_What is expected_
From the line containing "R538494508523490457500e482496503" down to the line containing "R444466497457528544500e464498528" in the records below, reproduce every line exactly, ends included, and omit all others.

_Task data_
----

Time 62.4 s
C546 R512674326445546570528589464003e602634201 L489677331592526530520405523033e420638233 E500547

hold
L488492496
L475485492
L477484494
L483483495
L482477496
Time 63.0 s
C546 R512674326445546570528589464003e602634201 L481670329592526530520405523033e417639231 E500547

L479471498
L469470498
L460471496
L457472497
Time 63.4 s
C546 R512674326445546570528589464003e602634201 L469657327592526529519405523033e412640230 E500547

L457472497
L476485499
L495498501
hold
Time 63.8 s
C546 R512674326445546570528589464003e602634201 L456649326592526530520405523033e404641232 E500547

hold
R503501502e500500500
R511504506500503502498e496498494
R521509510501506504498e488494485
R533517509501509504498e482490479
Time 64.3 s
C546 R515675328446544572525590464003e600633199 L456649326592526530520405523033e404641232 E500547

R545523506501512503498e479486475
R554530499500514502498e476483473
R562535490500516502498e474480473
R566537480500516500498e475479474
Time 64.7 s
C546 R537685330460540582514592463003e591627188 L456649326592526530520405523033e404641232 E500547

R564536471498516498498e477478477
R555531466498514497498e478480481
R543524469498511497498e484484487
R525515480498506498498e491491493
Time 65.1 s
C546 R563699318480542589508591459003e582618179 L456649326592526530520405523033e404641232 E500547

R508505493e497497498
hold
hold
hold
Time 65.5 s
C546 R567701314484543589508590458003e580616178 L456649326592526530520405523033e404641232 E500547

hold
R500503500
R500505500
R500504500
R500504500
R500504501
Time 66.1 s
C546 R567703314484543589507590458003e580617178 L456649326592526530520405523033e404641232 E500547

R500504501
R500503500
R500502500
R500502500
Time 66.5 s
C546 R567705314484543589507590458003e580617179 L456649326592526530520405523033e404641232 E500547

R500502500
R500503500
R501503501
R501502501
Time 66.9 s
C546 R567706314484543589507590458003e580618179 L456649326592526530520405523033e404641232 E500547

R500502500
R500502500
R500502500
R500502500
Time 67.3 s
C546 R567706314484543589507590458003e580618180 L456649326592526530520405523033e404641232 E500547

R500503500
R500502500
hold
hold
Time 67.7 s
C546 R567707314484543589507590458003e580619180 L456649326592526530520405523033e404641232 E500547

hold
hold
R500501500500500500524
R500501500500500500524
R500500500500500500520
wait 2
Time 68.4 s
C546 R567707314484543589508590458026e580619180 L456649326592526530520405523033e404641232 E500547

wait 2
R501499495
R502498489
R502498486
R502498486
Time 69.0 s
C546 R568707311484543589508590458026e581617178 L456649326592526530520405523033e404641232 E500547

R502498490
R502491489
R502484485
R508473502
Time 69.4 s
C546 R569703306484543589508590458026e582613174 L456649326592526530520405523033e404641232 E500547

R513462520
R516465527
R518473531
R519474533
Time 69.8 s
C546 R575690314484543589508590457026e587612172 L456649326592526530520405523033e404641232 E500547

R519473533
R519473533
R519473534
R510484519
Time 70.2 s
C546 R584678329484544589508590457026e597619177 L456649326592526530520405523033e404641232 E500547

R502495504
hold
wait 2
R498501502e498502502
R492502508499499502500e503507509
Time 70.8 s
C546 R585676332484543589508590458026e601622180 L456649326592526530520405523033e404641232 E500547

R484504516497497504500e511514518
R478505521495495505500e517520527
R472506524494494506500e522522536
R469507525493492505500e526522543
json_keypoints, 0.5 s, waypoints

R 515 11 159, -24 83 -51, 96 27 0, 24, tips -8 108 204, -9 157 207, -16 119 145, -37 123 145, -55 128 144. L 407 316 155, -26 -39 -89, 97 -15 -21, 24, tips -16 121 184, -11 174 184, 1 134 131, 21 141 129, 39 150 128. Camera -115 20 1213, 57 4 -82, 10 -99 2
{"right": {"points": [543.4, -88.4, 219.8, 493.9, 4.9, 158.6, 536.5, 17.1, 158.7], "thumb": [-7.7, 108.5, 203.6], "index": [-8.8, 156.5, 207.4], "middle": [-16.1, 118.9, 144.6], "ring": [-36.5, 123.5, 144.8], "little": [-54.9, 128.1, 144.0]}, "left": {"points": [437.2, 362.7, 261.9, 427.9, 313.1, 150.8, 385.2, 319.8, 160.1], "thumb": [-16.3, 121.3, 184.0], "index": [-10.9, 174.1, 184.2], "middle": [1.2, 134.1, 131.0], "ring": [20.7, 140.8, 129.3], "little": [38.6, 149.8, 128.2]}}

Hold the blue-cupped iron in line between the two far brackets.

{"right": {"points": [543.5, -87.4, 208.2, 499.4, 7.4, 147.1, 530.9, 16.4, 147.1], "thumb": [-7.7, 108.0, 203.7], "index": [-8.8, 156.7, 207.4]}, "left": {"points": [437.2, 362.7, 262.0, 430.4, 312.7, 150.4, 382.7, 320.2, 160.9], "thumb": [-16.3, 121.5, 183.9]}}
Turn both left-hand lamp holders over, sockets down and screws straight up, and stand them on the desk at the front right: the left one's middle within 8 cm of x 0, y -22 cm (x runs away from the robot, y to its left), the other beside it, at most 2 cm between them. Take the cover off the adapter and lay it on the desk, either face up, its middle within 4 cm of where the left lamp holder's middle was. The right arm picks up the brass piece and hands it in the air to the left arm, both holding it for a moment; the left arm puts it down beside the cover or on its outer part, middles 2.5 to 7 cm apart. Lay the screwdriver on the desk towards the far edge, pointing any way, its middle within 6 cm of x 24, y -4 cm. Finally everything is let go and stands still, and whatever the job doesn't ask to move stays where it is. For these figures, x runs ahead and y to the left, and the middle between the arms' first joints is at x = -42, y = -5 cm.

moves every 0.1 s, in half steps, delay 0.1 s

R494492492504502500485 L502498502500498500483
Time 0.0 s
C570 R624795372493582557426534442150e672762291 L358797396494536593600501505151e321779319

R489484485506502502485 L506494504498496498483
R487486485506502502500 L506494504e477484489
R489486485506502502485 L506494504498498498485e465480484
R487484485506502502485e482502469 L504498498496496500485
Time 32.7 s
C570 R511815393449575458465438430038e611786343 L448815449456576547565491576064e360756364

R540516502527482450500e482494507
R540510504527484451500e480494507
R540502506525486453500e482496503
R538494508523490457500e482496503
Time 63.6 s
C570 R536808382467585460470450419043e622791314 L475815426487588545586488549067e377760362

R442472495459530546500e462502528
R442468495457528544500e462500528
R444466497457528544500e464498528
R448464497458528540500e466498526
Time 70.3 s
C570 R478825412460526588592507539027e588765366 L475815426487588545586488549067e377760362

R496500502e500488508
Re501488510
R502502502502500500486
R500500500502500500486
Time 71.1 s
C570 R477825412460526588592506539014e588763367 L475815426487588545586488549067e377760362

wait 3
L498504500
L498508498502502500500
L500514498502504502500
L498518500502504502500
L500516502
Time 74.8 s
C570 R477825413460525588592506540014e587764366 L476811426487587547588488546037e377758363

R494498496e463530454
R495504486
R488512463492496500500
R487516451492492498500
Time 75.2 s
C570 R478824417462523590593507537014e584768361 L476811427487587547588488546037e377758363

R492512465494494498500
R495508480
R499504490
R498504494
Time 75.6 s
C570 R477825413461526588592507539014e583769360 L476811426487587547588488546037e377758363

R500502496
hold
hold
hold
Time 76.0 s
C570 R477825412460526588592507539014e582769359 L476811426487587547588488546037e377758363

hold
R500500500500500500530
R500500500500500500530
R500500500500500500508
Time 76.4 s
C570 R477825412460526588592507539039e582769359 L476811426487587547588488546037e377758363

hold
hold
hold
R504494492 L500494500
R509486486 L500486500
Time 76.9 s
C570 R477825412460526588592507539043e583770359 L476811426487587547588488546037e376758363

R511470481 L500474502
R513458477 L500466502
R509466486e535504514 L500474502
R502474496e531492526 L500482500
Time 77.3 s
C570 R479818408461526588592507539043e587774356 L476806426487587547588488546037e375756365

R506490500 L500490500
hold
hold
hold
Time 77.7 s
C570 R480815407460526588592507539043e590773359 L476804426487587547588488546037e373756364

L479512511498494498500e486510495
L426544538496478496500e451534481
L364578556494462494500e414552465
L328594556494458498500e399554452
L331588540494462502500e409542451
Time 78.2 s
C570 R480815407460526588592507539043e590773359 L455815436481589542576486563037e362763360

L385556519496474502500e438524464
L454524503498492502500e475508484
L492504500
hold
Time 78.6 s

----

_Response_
R538494508523490457500e482496503
Time 63.6 s
C570 R536808382467585460470450419043e622791314 L475815426487588545586488549067e377760362

R442472495459530546500e462502528
R442468495457528544500e462500528
R444466497457528544500e464498528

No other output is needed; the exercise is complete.